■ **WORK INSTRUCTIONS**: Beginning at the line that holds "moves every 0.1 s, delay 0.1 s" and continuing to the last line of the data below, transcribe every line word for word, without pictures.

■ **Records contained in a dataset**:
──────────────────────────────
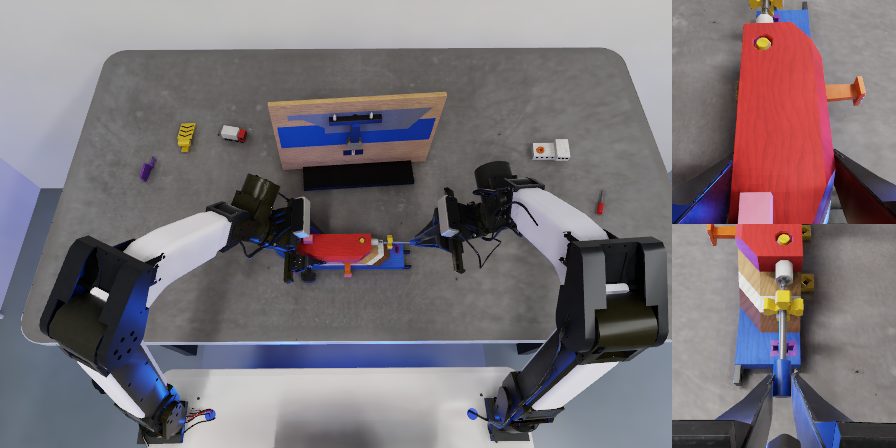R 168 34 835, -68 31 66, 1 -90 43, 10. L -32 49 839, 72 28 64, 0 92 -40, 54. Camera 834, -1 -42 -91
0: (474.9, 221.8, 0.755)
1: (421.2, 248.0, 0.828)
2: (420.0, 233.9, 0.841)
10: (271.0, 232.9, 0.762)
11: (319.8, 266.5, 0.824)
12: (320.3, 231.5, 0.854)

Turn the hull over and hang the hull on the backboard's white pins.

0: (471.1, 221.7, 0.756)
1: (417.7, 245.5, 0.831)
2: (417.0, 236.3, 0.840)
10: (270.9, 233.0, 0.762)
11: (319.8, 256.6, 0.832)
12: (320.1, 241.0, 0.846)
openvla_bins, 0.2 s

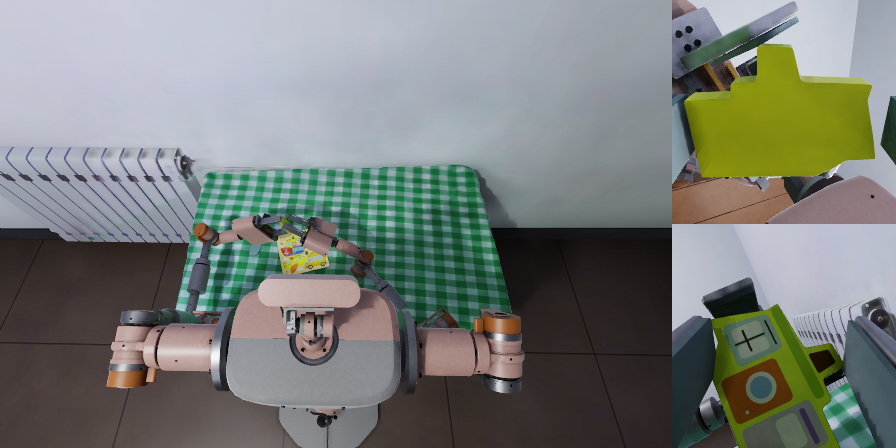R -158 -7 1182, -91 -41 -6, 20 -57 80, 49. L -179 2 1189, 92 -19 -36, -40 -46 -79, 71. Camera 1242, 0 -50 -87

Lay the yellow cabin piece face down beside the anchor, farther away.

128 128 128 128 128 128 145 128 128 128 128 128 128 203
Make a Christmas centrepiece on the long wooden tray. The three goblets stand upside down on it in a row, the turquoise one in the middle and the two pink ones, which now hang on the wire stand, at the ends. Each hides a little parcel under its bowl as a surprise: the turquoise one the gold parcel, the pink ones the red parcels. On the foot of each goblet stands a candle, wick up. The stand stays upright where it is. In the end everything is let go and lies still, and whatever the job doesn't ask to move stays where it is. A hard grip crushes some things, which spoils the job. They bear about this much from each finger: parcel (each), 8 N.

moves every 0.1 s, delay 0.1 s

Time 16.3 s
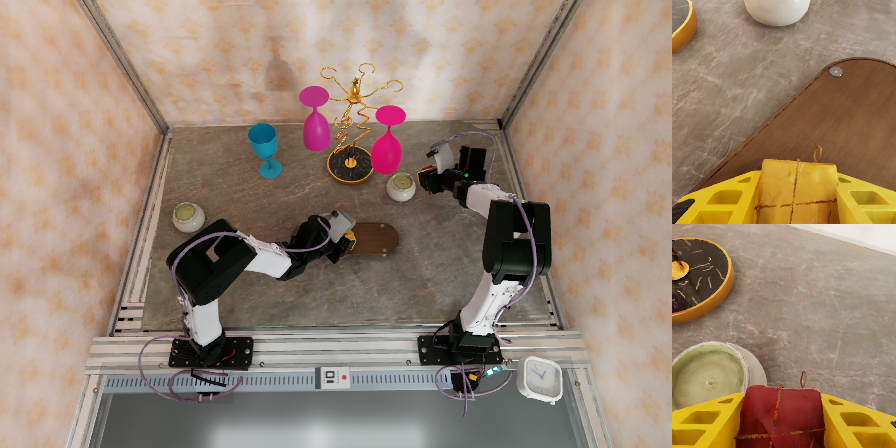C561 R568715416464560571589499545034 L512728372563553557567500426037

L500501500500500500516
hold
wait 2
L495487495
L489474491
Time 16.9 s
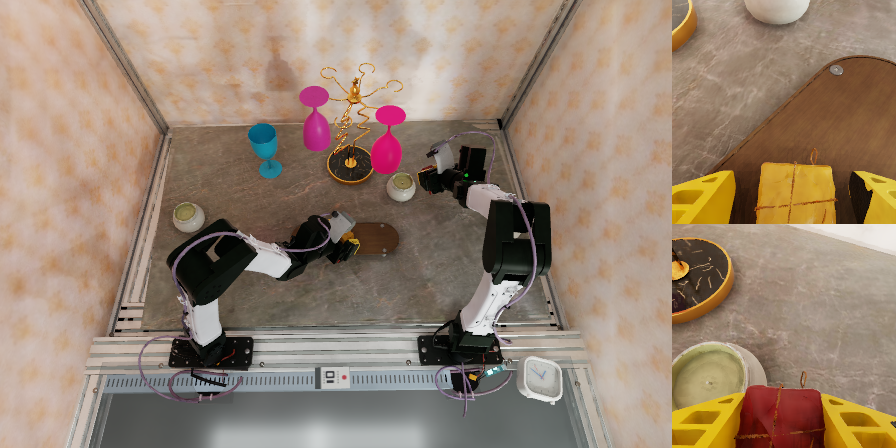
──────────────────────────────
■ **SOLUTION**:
moves every 0.1 s, delay 0.1 s

Time 16.3 s
C561 R568715416464560571589499545034 L512728372563553557567500426037

L500501500500500500516
hold
wait 2
L495487495
L489474491
Time 16.9 s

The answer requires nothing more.